Transition of economic variables from the end of forecast
Given the difficulty in projecting cycles and shocks beyond the forecast horizon, the projections out to 2025/26 use trend or long-run averages for the growth rates or levels of key variables.
In previous forecast rounds the five-year forecast period was generally sufficient for the effects of current cycles and shocks to have worked their way through the economy. By the end of the forecast period key variables such as unemployment, the terms of trade and labour force participation have usually returned to trend growth rates or levels.
In recent forecast rounds, shocks to the economy, either on the demand or supply side, have caused key variables to remain above or below trend at the end of the forecast period. For example, in Budget 2010, some of the key economic variables were not predicted to fully converge to their long-term values at the end of the forecast period, owing to the persistent effects of the recession. Those variables were adjusted from their end-of-forecast values to the long-term averages, using a relevant rate of convergence for each variable.
In the Budget 2012 forecasts, the flow-on effect from the earthquake rebuild is assumed to continue into the early years of the projection period. Accordingly, real GDP growth is assumed to grow above the trend rate until 2018/19. Labour productivity growth is adjusted to reflect the faster real GDP growth track.

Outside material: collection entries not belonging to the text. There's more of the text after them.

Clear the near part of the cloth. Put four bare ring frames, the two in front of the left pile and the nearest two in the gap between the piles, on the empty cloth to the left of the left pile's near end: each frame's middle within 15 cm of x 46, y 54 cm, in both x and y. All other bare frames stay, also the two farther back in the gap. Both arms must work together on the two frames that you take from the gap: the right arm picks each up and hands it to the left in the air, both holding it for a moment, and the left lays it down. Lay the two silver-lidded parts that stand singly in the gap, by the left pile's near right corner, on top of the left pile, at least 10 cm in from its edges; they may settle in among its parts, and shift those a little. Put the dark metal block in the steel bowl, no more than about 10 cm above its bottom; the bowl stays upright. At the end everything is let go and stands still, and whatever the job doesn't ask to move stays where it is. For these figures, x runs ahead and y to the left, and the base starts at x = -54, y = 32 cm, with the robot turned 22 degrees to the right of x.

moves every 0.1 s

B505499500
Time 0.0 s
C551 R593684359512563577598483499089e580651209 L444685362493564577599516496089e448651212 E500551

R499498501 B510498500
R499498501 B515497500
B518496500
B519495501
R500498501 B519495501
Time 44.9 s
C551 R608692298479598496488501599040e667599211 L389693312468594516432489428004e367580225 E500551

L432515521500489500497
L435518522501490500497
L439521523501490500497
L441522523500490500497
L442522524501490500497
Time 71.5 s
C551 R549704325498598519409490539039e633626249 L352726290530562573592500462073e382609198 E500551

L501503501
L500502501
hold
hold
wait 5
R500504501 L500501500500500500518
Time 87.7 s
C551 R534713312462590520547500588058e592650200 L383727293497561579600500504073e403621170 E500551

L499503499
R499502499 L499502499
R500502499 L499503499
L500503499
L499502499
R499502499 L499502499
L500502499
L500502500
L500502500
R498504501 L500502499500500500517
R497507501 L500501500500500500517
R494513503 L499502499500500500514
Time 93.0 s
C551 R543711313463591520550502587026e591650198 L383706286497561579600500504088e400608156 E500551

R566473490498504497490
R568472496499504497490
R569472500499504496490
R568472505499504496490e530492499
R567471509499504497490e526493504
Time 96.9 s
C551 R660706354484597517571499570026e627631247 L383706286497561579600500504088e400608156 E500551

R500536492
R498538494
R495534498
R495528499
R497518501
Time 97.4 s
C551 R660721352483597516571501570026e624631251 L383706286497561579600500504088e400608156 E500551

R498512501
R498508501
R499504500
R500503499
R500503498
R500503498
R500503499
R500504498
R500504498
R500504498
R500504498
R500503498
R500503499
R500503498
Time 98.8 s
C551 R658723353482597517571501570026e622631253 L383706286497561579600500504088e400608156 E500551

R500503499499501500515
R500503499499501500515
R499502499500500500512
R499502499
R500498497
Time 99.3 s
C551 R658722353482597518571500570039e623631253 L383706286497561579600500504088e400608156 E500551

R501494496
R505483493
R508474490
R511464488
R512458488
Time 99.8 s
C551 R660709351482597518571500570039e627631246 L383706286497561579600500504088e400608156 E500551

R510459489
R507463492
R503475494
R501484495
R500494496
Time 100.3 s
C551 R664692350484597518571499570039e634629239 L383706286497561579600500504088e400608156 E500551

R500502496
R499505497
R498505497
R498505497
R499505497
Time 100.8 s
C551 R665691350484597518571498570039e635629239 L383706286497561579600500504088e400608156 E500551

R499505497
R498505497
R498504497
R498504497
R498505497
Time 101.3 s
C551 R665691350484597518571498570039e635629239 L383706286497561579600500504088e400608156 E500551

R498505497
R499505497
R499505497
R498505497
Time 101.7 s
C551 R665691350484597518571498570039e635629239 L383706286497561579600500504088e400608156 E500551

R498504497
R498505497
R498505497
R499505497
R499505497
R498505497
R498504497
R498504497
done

Four other economic variables have also been adjusted from their end-of-forecast values. These all contribute to the projection of nominal GDP, which is both a driver of a number of important fiscal variables, such as tax revenue, and the denominator in key fiscal ratios (ie, debt-to-GDP). These variables are:
- aggregate labour force numbers
- CPI inflation
- unemployment rate, and
- average hours worked.
From 2016/17 to 2018/19, labour productivity growth is modelled as a function of real GDP growth and labour force. From 2019/20 onwards, labour productivity growth is assumed to return to the estimated long-term value of 1.5% per annum.
For aggregate labour force numbers, the adjustment technique involves continuing to grow them at similar rates to those used at the end of the forecast period, with the Statistics New Zealand labour force projection growth rates taking over from 2019/20 onwards.
For the other three variables - CPI inflation, unemployment rate and average hours worked - a long-term average is determined, together with a convergence path. The long-term averages are based on historical data, making allowance for factors that could alter their future values, such as the Policy Targets Agreement with CPI inflation.
By 2020/21, all these variables have returned to their trend rates or levels.